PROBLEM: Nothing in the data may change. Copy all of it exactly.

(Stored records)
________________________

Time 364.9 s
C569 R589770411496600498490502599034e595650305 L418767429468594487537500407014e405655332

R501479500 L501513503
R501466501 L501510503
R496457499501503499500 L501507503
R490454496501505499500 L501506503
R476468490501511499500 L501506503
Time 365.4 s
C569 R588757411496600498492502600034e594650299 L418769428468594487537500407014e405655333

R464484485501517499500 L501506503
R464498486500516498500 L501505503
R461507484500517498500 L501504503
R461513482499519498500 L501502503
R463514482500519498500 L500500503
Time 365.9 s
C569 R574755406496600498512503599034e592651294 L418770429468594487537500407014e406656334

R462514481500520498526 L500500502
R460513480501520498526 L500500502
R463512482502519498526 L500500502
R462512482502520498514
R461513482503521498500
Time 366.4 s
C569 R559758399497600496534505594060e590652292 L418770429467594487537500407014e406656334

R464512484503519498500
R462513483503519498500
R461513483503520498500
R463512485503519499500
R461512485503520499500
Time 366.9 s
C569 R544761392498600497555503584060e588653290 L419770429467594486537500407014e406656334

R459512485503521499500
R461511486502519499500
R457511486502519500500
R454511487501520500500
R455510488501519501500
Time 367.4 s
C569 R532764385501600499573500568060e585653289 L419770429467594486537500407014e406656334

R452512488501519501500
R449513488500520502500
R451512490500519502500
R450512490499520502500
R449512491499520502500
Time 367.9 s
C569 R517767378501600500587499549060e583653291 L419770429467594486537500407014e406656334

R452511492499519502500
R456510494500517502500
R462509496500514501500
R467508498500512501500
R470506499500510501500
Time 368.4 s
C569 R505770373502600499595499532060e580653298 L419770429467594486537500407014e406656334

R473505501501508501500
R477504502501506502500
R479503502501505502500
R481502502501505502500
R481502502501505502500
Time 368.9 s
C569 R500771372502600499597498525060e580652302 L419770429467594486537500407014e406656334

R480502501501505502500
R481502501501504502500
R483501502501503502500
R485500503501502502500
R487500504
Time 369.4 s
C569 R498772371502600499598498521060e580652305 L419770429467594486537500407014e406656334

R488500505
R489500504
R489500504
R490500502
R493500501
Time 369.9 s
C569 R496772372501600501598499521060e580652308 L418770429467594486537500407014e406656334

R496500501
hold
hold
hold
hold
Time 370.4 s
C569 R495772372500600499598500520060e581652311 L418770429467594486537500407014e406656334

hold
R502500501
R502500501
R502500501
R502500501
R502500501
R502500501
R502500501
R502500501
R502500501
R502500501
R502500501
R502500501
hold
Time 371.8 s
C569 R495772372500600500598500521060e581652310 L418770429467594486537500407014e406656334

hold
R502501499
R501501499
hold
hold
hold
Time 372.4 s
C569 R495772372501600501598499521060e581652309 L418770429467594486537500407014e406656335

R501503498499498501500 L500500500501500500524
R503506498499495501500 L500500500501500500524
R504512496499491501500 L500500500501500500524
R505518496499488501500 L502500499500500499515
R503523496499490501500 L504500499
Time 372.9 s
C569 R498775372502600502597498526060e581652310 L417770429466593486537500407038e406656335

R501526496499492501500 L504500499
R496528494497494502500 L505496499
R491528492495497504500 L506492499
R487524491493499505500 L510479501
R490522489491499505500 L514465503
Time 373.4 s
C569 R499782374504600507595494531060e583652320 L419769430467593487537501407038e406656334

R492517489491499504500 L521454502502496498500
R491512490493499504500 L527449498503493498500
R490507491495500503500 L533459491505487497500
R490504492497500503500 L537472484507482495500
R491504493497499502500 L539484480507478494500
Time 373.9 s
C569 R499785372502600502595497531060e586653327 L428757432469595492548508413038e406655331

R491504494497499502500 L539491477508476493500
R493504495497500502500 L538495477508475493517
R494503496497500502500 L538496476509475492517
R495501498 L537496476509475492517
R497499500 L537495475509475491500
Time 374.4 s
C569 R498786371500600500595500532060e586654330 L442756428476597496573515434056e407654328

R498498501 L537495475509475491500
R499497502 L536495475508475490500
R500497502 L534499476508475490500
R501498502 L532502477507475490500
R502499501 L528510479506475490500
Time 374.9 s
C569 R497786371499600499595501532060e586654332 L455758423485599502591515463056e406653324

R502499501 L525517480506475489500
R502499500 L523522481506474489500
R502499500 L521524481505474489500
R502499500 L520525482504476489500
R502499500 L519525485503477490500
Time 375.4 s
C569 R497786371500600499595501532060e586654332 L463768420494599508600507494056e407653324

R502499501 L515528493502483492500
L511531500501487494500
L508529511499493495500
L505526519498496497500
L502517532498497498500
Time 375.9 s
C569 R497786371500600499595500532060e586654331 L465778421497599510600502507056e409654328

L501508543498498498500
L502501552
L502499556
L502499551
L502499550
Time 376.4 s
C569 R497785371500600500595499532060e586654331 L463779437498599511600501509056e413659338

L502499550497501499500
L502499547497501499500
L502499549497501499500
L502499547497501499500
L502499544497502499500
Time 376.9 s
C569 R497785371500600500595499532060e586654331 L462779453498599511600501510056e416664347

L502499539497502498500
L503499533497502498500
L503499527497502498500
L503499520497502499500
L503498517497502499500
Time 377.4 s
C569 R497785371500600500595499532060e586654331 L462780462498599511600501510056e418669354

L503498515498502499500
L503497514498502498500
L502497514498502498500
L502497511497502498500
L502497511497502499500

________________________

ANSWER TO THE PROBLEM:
Time 364.9 s
C569 R589770411496600498490502599034e595650305 L418767429468594487537500407014e405655332

R501479500 L501513503
R501466501 L501510503
R496457499501503499500 L501507503
R490454496501505499500 L501506503
R476468490501511499500 L501506503
Time 365.4 s
C569 R588757411496600498492502600034e594650299 L418769428468594487537500407014e405655333

R464484485501517499500 L501506503
R464498486500516498500 L501505503
R461507484500517498500 L501504503
R461513482499519498500 L501502503
R463514482500519498500 L500500503
Time 365.9 s
C569 R574755406496600498512503599034e592651294 L418770429468594487537500407014e406656334

R462514481500520498526 L500500502
R460513480501520498526 L500500502
R463512482502519498526 L500500502
R462512482502520498514
R461513482503521498500
Time 366.4 s
C569 R559758399497600496534505594060e590652292 L418770429467594487537500407014e406656334

R464512484503519498500
R462513483503519498500
R461513483503520498500
R463512485503519499500
R461512485503520499500
Time 366.9 s
C569 R544761392498600497555503584060e588653290 L419770429467594486537500407014e406656334

R459512485503521499500
R461511486502519499500
R457511486502519500500
R454511487501520500500
R455510488501519501500
Time 367.4 s
C569 R532764385501600499573500568060e585653289 L419770429467594486537500407014e406656334

R452512488501519501500
R449513488500520502500
R451512490500519502500
R450512490499520502500
R449512491499520502500
Time 367.9 s
C569 R517767378501600500587499549060e583653291 L419770429467594486537500407014e406656334

R452511492499519502500
R456510494500517502500
R462509496500514501500
R467508498500512501500
R470506499500510501500
Time 368.4 s
C569 R505770373502600499595499532060e580653298 L419770429467594486537500407014e406656334

R473505501501508501500
R477504502501506502500
R479503502501505502500
R481502502501505502500
R481502502501505502500
Time 368.9 s
C569 R500771372502600499597498525060e580652302 L419770429467594486537500407014e406656334

R480502501501505502500
R481502501501504502500
R483501502501503502500
R485500503501502502500
R487500504
Time 369.4 s
C569 R498772371502600499598498521060e580652305 L419770429467594486537500407014e406656334

R488500505
R489500504
R489500504
R490500502
R493500501
Time 369.9 s
C569 R496772372501600501598499521060e580652308 L418770429467594486537500407014e406656334

R496500501
hold
hold
hold
hold
Time 370.4 s
C569 R495772372500600499598500520060e581652311 L418770429467594486537500407014e406656334

hold
R502500501
R502500501
R502500501
R502500501
R502500501
R502500501
R502500501
R502500501
R502500501
R502500501
R502500501
R502500501
hold
Time 371.8 s
C569 R495772372500600500598500521060e581652310 L418770429467594486537500407014e406656334

hold
R502501499
R501501499
hold
hold
hold
Time 372.4 s
C569 R495772372501600501598499521060e581652309 L418770429467594486537500407014e406656335

R501503498499498501500 L500500500501500500524
R503506498499495501500 L500500500501500500524
R504512496499491501500 L500500500501500500524
R505518496499488501500 L502500499500500499515
R503523496499490501500 L504500499
Time 372.9 s
C569 R498775372502600502597498526060e581652310 L417770429466593486537500407038e406656335

R501526496499492501500 L504500499
R496528494497494502500 L505496499
R491528492495497504500 L506492499
R487524491493499505500 L510479501
R490522489491499505500 L514465503
Time 373.4 s
C569 R499782374504600507595494531060e583652320 L419769430467593487537501407038e406656334

R492517489491499504500 L521454502502496498500
R491512490493499504500 L527449498503493498500
R490507491495500503500 L533459491505487497500
R490504492497500503500 L537472484507482495500
R491504493497499502500 L539484480507478494500
Time 373.9 s
C569 R499785372502600502595497531060e586653327 L428757432469595492548508413038e406655331

R491504494497499502500 L539491477508476493500
R493504495497500502500 L538495477508475493517
R494503496497500502500 L538496476509475492517
R495501498 L537496476509475492517
R497499500 L537495475509475491500
Time 374.4 s
C569 R498786371500600500595500532060e586654330 L442756428476597496573515434056e407654328

R498498501 L537495475509475491500
R499497502 L536495475508475490500
R500497502 L534499476508475490500
R501498502 L532502477507475490500
R502499501 L528510479506475490500
Time 374.9 s
C569 R497786371499600499595501532060e586654332 L455758423485599502591515463056e406653324

R502499501 L525517480506475489500
R502499500 L523522481506474489500
R502499500 L521524481505474489500
R502499500 L520525482504476489500
R502499500 L519525485503477490500
Time 375.4 s
C569 R497786371500600499595501532060e586654332 L463768420494599508600507494056e407653324

R502499501 L515528493502483492500
L511531500501487494500
L508529511499493495500
L505526519498496497500
L502517532498497498500
Time 375.9 s
C569 R497786371500600499595500532060e586654331 L465778421497599510600502507056e409654328

L501508543498498498500
L502501552
L502499556
L502499551
L502499550
Time 376.4 s
C569 R497785371500600500595499532060e586654331 L463779437498599511600501509056e413659338

L502499550497501499500
L502499547497501499500
L502499549497501499500
L502499547497501499500
L502499544497502499500
Time 376.9 s
C569 R497785371500600500595499532060e586654331 L462779453498599511600501510056e416664347

L502499539497502498500
L503499533497502498500
L503499527497502498500
L503499520497502499500
L503498517497502499500
Time 377.4 s
C569 R497785371500600500595499532060e586654331 L462780462498599511600501510056e418669354

L503498515498502499500
L503497514498502498500
L502497514498502498500
L502497511497502498500
L502497511497502499500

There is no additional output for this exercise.